Coffee cakes, sweet rolls, and donuts often “appeared” in our shopping cart when I wasn’t looking. After feigning surprise, Paul explained that “that little gray-haired lady over there” must have gotten confused and accidentally put the items in our cart. Then he explained that it would be rude to return the items to the shelf, so we should do the honorable thing and keep them.

I demonstrated to him how I had played “racy car driver” with the shopping cart when my children were young, pretending to speed and rev the cart’s “engine.” He caught on to that game quickly, and soon incorporated the “race cart” into our shopping routine. What fun we had just going food shopping!

A further complication to returning to the store was that we had gotten to know the store manager, who would surely ask about Paul if I went in without him. I just couldn’t handle that yet.

The day I got the call that Paul’s ashes were ready to be picked up, I knew I wanted my friend Judy to go with me. I was nervous—this was another trip I didn’t want to face alone. I hoped that Judy’s company would make me braver—and it did. Having her by my side made it easier to reach out and accept the cube-shaped carton containing Paul’s ashes. There had been no need to buy an urn because Paul wanted his ashes scattered right away—on the lake where he spent his summers as a child.

I signed a few forms and we went to the car. I sat the box on my lap and took a deep breath, not sure what I was feeling. After a silent moment, Judy said, “What do you want to do now, Bet?”

I thought for a moment and said, “I need you to go with me to the grocery store. I haven’t had the courage to go since Paul died. But I need food.”

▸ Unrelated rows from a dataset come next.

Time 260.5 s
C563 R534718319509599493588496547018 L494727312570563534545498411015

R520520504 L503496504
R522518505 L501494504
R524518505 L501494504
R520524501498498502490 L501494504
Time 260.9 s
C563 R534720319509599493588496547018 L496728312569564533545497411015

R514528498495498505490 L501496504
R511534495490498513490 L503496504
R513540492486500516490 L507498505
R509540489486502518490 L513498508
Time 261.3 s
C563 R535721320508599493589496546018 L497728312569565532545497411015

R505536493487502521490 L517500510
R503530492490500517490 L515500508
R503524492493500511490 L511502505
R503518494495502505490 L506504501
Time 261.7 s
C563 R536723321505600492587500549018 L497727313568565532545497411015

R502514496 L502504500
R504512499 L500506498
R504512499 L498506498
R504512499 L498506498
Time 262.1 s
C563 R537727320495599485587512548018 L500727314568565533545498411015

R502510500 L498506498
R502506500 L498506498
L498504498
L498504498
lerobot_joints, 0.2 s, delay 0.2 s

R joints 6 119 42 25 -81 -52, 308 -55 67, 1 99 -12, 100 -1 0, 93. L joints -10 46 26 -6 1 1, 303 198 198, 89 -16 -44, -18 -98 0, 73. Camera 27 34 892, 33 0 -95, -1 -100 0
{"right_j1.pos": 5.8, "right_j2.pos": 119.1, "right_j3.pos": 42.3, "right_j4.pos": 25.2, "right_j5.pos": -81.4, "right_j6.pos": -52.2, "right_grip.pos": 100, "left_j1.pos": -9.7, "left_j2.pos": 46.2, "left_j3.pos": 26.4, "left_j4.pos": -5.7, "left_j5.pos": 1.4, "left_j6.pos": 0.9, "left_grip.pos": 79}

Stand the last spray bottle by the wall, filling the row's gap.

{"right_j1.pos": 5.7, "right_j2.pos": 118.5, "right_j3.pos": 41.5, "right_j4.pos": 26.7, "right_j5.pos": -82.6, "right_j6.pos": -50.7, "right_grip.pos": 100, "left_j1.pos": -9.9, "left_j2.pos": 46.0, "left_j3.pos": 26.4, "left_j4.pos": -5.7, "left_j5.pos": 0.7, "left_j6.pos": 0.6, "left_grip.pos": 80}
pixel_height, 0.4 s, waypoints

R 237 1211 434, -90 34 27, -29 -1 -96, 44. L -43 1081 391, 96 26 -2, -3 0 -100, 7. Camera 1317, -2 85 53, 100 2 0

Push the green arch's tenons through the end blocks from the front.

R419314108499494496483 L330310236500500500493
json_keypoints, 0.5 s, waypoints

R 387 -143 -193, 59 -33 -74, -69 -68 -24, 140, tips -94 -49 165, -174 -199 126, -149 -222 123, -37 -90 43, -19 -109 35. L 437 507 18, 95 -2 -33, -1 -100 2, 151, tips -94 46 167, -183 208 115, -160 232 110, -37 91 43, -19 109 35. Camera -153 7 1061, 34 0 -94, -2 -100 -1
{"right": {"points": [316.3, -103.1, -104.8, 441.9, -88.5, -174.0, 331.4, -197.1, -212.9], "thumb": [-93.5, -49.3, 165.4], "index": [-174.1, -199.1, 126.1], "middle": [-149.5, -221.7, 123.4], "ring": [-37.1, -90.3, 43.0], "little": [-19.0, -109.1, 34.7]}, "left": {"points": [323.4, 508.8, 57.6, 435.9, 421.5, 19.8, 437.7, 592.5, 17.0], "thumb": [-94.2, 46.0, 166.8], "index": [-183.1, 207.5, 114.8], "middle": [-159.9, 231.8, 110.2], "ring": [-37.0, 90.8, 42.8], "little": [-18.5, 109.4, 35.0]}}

“Sure, we can do that. But you don’t need to go without Paul. We’ll just take him with us.”

I looked at her blankly for a moment before it sank in. Of course, we would take Paul with us. As I was beginning to comprehend, Judy reminded me, “Paul would want you to have fun again. He’d see the humor in this.” She was right, of course. “We’ll let him ride in the cart with us. That way, we can talk to him while we shop, and you won’t be going without him.”

“Okay, I’m ready.” One look at Judy and I started to laugh. At first, it felt strange. I’d nearly forgotten what it was like. But it felt good, too, and I knew Paul wouldn’t want me to cry for the rest of my life. He’d be the first one making jokes. I realized that’s why I now needed Judy with me—to help me find humor in the situation.

We drove to the store, took the box in with us, and sat it in the child seat. We told him we were back in the store and asked him what we should buy.

I pretended to answer him. “All right, I’ll start at the deli.”

We then proceeded to produce, where I explained to Judy about the samples.

I even bought a coffee cake for him. We played “race cart” down deserted aisles, and giggled as we made car sounds.

“Watch me take this corner, Paul. What’s that? No, I can’t go any faster.”

Judy asked, “Paul, do you need coffee?”

I asked. “Which brand of paper towels did we decide we like best?”

As we were checking out, now with a lighter heart, I kept the tears away when the store manager came over and asked how Paul was doing. That marked the first time I managed to tell someone that Paul had passed away without breaking down completely. I didn’t tell the manager that I had Paul right there, that he was in the box I was taking out of the cart while we were speaking. After Judy and I were outside, we burst into laughter at the absurdity of the scene.

With Judy’s humor and Paul’s ashes, I got through that first trip back to the store. It was several months before going to the grocery alone wasn’t so poignant—and before I stopped reaching for Paul’s favorite items. But each time was made easier when I remembered the day I took Paul with me—carton and all.